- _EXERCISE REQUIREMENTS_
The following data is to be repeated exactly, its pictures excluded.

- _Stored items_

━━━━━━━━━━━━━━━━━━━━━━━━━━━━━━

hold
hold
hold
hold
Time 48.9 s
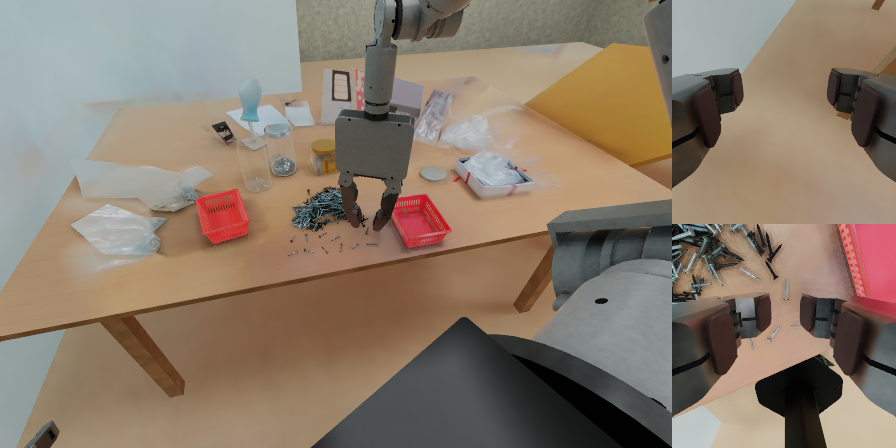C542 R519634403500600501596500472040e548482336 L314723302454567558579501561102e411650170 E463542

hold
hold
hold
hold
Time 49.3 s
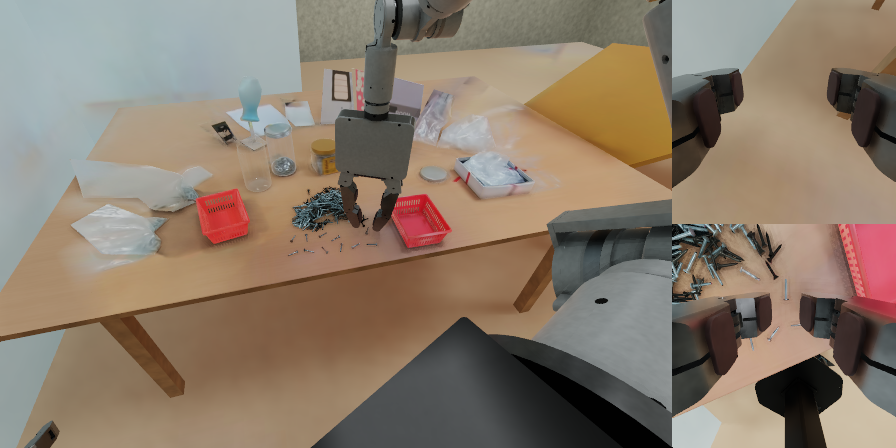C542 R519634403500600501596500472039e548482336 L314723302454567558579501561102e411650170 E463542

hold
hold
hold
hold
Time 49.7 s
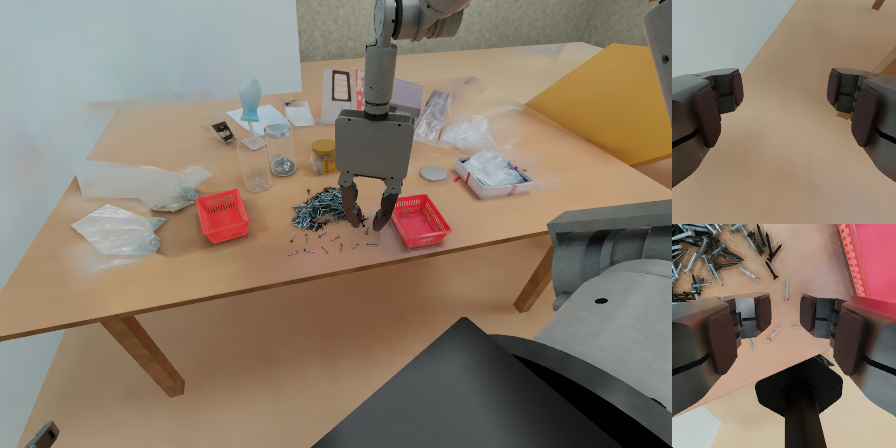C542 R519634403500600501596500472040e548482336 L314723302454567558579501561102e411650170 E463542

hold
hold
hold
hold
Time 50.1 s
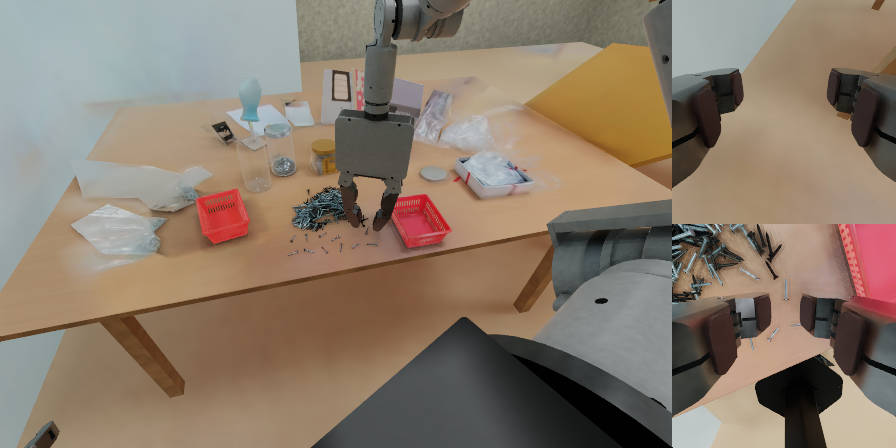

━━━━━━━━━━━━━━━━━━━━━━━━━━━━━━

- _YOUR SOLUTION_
hold
hold
hold
hold
Time 48.9 s
C542 R519634403500600501596500472040e548482336 L314723302454567558579501561102e411650170 E463542

hold
hold
hold
hold
Time 49.3 s
C542 R519634403500600501596500472039e548482336 L314723302454567558579501561102e411650170 E463542

hold
hold
hold
hold
Time 49.7 s
C542 R519634403500600501596500472040e548482336 L314723302454567558579501561102e411650170 E463542

hold
hold
hold
hold
Time 50.1 s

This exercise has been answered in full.